Несмотря на ежедневную физическую усталость, обитатели военного лагеря были веселы и активны. Кормили всех сытно, но многим мясная пища была непривычна. Особенно страдали без риса ханьцы. Поначалу, ещё на марше у многих даже случалось расстройство животов, и над ними вдоволь потешались монголы – в степи далеко видать, кто чем занимается. У чжурчжэней в домах всегда было мясо или рыба, но и им тоже не хватало привычной пшённой каши и овощей.
Но больше всего страдали молодые воины от отсутствия женщин. В тангутском Урахае с этим было проще. А тут – просто никак! Монгольские женщины вообще славились среди других народов своей преданностью и целомудрием. А здесь к тому же каждая женщина была родственницей монгольского воина, а то и нескольких. Такой лишь намекнуть – означало лишиться жизни. И молодежь начинала мечтать о войне, чтобы ворваться в богатый южный город, и там…
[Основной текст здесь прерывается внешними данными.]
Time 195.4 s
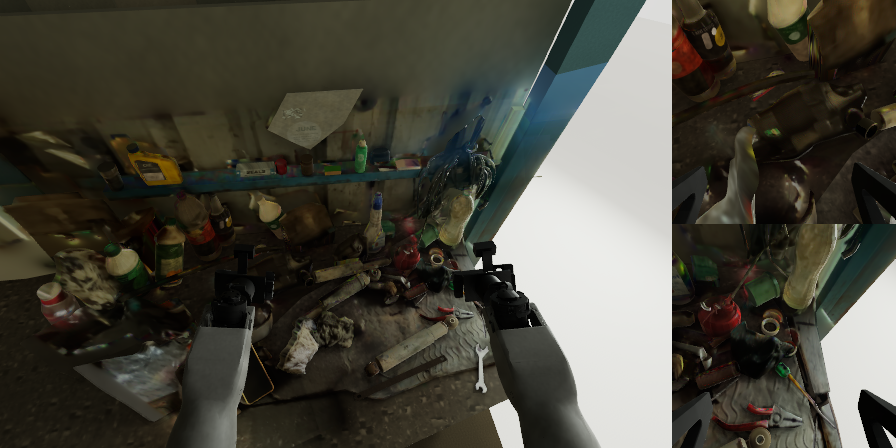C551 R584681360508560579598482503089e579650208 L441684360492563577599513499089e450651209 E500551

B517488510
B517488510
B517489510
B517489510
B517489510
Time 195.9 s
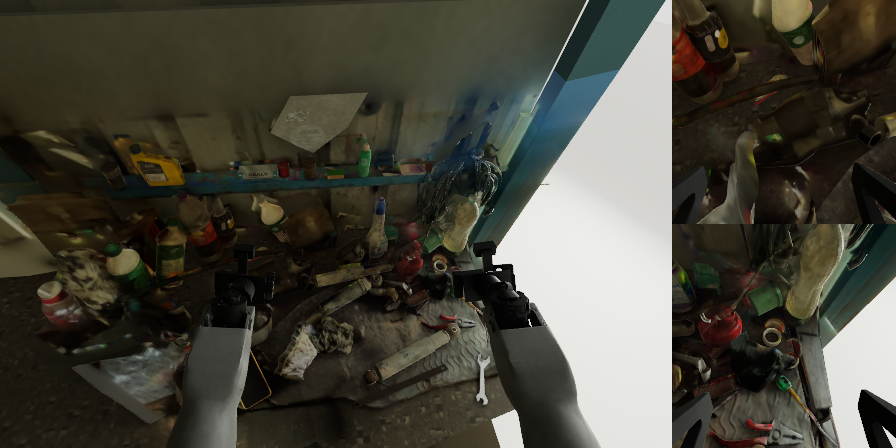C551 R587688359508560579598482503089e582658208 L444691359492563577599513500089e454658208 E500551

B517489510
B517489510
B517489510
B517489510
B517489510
Наступило лето. Большинство монгольских семей откочевало со стадами коров, овец, коз и лошадиными табунами в степные угодья. Прыть монгольских начальников и даже самого тысячника в отношении учёбы поубавилась. «Чужеземное» войско практически отдыхало под знойным действительно вечно синим небом, отъедаясь опостылевшей бараниной и вонючей козлятиной и козьим же или овечьим творогом.
Нежданно пригнали большую партию пополнения из иноземцев, в основном это были чжурчжэньские крестьяне, бежавшие от беспросветного труда. Тысячник осмотрел свирепым взглядом пёструю разношерстную толпу и вдруг выкликнул Сиантоли.
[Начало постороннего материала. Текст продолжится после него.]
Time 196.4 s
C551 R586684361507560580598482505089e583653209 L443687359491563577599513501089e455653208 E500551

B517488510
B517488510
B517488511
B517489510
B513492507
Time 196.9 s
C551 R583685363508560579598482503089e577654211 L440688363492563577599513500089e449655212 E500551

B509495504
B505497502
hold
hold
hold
– Назначаю сотником. Отбери своих земляков, переодень, приведи в порядок, назначь десятников. Утром посмотрю.
Ничего себе – утром! Всю ночь Сиантоли тасовал вновь прибывших, выяснял их воинские умения и способности. Конечно, приказал срочно накормить хоть чем, лишь бы приободрить. Некоторые выглядели сильно утомлёнными и даже истощенными. Оказалось, что настоящий военный опыт из всех пятидесяти семи чжурчжэньских беглецов имели всего трое. Их сразу поставил десятниками. Остальных командиров десятков назначил из своих бойцов – а кого ещё? Теперь в новой чжурчжэньской по национальному составу сотне Первым стал пополненный бывший десяток Сиантоли под командованием слегка возгордившегося Стрелы, Вторым – переименованный Восьмой с тем же десятником Гусем, ещё четыре новых десятка возглавили Неспеши, Рыбачок, Брат Большой и Хохотун. В Седьмой десяток Сиантоли назначил сперва Гончара, но тот упросил освободить его от командирской участи. Котёл тоже наотрез отказался командовать. Пришлось попросить человека с опытом во Втором десятке. Ставить командиром Брата Младшего у Сиантоли сердце не лежало, а Кафтаны сами ничего не умели. Но сейчас не было времени на размышления, до командирского смотра оставалось немного. Гончара Сиантоли попросил быть его слугой, тот согласился, и кажется был польщён. Теперь новые десятники принялись за обмундирование и приведение в надлежащий вид подчинённых.